New building named after slain deputy


Washington County’s Commissioners approved Sheriff Matt Thomas’s suggestion for naming the newly remodeled county annex in memory of James M. Alexander, a deputy who was slain in the line of duty on Christmas, 1965. The suggested location of the signage is on the east face of the building, shown on the architect’s drawing inset. The building will house Sheriff’s detectives, as well as the new home of the Washington County Assessor’s office. Photo by Nancy Grindstaff
By: 
Dylan Brown
James M. Alexander never saw another Christmas, but his name will not soon be forgotten in Washington County. 
 County commissioners voted unanimously to name the new sheriff’s office building after the deputy slain on Christmas 1965. 
 Sheriff Matt Thomas proposed the honorific for his department’s new space within the under-construction expansion of the former magistrate court building across from the Washington County Courthouse. 
 Alexander, born in Nebraska, graduated from Weiser High School in 1955. After time in the Marines and Boise Police Department, he was 28 when he returned to join the sheriff’s office, moving to Midvale with his wife, who was expecting their second child.
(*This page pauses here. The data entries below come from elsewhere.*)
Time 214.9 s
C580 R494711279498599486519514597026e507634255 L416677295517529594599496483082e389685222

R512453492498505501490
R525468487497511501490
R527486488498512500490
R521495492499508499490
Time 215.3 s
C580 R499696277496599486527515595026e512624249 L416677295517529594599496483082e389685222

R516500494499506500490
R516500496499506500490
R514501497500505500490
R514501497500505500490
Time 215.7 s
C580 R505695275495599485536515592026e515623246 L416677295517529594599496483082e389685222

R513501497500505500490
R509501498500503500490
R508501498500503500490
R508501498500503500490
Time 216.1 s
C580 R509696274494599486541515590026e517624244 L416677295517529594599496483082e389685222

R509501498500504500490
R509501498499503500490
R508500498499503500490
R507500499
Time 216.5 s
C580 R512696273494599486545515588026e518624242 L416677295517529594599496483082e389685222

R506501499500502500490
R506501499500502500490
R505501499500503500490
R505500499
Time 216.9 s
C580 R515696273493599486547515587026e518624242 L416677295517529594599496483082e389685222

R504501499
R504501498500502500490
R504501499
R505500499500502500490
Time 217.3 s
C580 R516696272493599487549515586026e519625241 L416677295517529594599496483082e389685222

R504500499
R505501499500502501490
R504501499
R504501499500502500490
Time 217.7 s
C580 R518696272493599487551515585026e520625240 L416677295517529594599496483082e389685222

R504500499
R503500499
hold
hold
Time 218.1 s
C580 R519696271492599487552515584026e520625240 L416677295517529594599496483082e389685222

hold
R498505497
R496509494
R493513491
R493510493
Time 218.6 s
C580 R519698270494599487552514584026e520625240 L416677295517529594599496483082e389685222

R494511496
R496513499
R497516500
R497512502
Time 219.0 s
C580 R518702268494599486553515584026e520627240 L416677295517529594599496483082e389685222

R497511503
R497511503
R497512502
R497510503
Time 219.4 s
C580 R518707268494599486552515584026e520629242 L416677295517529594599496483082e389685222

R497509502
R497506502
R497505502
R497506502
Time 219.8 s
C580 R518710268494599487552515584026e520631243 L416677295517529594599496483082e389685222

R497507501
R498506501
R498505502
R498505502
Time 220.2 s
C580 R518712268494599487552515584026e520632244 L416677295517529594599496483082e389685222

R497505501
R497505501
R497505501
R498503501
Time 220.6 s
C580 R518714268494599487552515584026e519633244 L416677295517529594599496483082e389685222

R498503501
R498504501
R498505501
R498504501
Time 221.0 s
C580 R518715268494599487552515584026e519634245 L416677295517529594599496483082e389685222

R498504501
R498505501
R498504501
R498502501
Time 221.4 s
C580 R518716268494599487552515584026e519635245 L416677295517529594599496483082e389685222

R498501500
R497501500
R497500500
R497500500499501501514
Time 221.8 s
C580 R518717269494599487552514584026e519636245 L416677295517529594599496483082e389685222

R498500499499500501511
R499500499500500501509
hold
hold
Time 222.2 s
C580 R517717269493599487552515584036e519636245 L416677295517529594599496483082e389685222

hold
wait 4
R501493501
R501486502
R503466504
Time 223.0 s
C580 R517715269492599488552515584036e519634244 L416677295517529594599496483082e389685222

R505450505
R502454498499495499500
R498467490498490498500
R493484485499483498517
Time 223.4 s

 A month into the job, Alexander walked into the K.C. Club, a former bar in Cambridge, and ordered a Coke at 10:50 p.m. on Christmas night, according to newspaper reports and court records. Alexander was not in uniform, but well known to the handful of people he sat down with at the bar. At the opposite end was bar owner James L. Carey, who started mumbling and cursing at Alexander. Witnesses said Alexander asked if Carey “was talking to him” and threatened to arrest him for disturbing the peace. When Alexander came down the bar, Carey drew a .22 pistol and fired multiple shots into his arm, chest and back. 
 Another deputy, who had just arrived outside, heard the shots and entered to find Alexander dead on the floor. He arrested Carey, who was later convicted of second-degree murder. Carey’s attorney would call the shooting “but a dream” for his client. Carey testified to being a chronic alcoholic and drunk during the shooting at his trial, which had to be moved to Moscow, Idaho, after trouble at the notorious Washington County jail.
 The jail has since been rebuilt and now Alexander’s name will adorn new facilities for his fellow deputies.
 Washington County spent $1.8 million in federal dollars to renovate the building across from where the Sheriff’s Office shares a tight space with the Weiser Police Department. Detectives currently have no bathrooms in their offices.
 The expansion of the existing building will nearly double the size of the county’s Department of Motor Vehicles and provide new offices for the county assessor, currently located in the courthouse.
 Sheriff’s deputies and detectives will move into the new wing next door, which will house detective offices, patrol division work space, locker rooms, a conference room, an emergency operations center and evidence room. 
 “We were able to get a lot in there,” said Jason Martinneau, project superintendent.
 Martinneau said his crew are on track to finish the new wing in late February or early March. The DMV will then temporarily move into that building as their offices are renovated. 
 Project construction and landscaping should be fully complete by the end of April, Martinneau said.